Look how the wantons frisk to task the air,
Then to the colder bottom straight they dive;
Eftsoon to Neptune's glassy Hall repair
To see what trade they, great ones, there do drive,
Who forrage o're the spacious sea-green field
And take the trembling prey before it yield,
Whose armour is their scales, their spreading fins their shield.
While musing thus with contemplation fed,
And thousand fancies buzzing in my brain,
The sweet-tongu'd Philomel percht o're my head
And chanted forth a most melodious strain
Which rapt me so with wonder and delight
I judg'd my hearing better than my sight
And wisht me wings with her a while to take my flight.

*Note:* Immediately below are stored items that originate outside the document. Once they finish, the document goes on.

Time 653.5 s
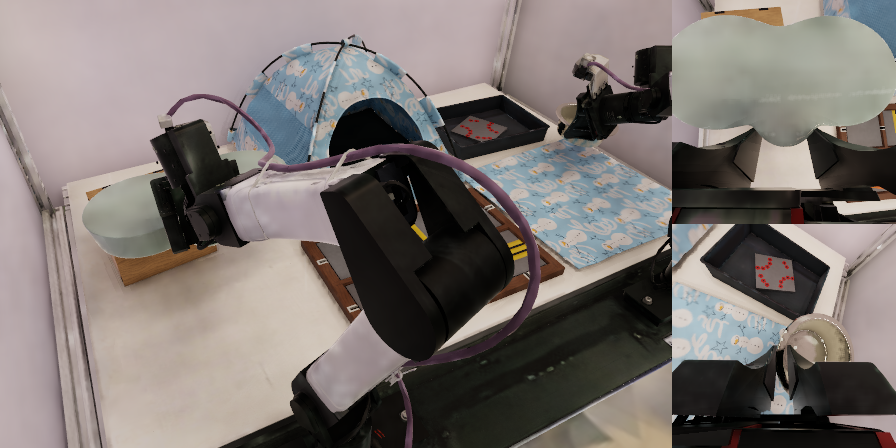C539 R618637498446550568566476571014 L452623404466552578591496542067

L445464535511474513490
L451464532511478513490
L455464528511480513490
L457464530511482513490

O merry Bird (said I) that fears no snares,
That neither toils nor hoards up in thy barn,
Feels no sad thoughts nor cruciating cares
To gain more good or shun what might thee harm--
Thy clothes ne'er wear, thy meat is everywhere,
Thy bed a bough, thy drink the water clear--
Reminds not what is past, nor what's to come dost fear.
The dawning morn with songs thou dost prevent,
Sets hundred notes unto thy feathered crew,
So each one tunes his pretty instrument
And warbling out the old, begin anew,
And thus they pass their youth in summer season,
Then follow thee into a better Region,
Where winter's never felt by that sweet airy legion.

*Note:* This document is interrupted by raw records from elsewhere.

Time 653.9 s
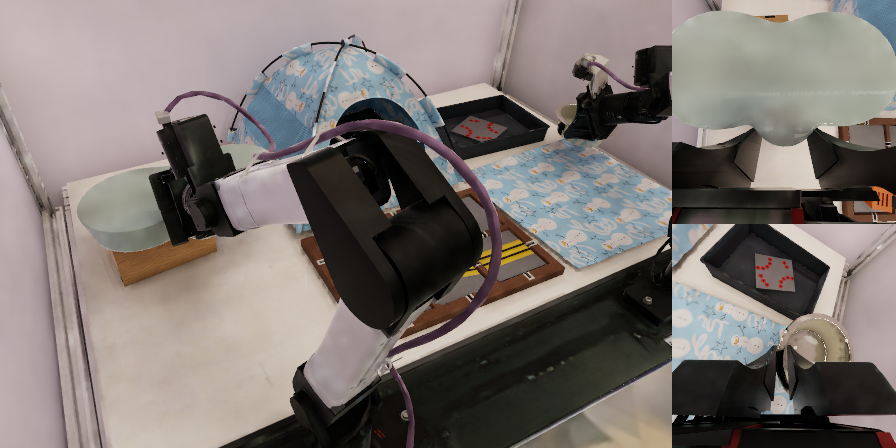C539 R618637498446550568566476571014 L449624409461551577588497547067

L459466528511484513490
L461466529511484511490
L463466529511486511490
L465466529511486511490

Man at the best a creature frail and vain,
In knowledge ignorant, in strength but weak,
Subject to sorrows, losses, sickness, pain,
Each storm his state, his mind, his body break--
From some of these he never finds cessation
But day or night, within, without, vexation,
Troubles from foes, from friends, from dearest, near'st Relation.
And yet this sinful creature, frail and vain,
This lump of wretchedness, of sin and sorrow,
This weather-beaten vessel wrackt with pain,
Joys not in hope of an eternal morrow.
Nor all his losses, crosses, and vexation,
In weight, in frequency and long duration
Can make him deeply groan for that divine Translation.
The Mariner that on smooth waves doth glide
Sings merrily and steers his Barque with ease
As if he had command of wind and tide
And now becomes great Master of the seas,
But suddenly a storm spoils all the sport
And makes him long for a more quiet port,
Which 'gainst all adverse winds may serve for fort.
So he that faileth in this world of pleasure,
Feeding on sweets that never bit of th' sour,
That's full of friends, of honour, and of treasure,
Fond fool, he takes this earth ev'n for heav'ns bower,
But sad affliction comes and makes him see
Here's neither honour, wealth, or safety.
Only above is found all with security.
O Time the fatal wrack of mortal things
That draws oblivion's curtains over kings,
Their sumptuous monuments, men know them not;
Their names with a Record are forgot,
Their parts, their ports, their pomp's all laid in th' dust.
Nor wit, nor gold, nor buildings scape time's rust,
But he whose name is grav'd in the white stone
Shall last and shine when all of these are gone.
From Anne Bradstreet, Several Poems, 2nd ed. (Boston: John Foster, 1678).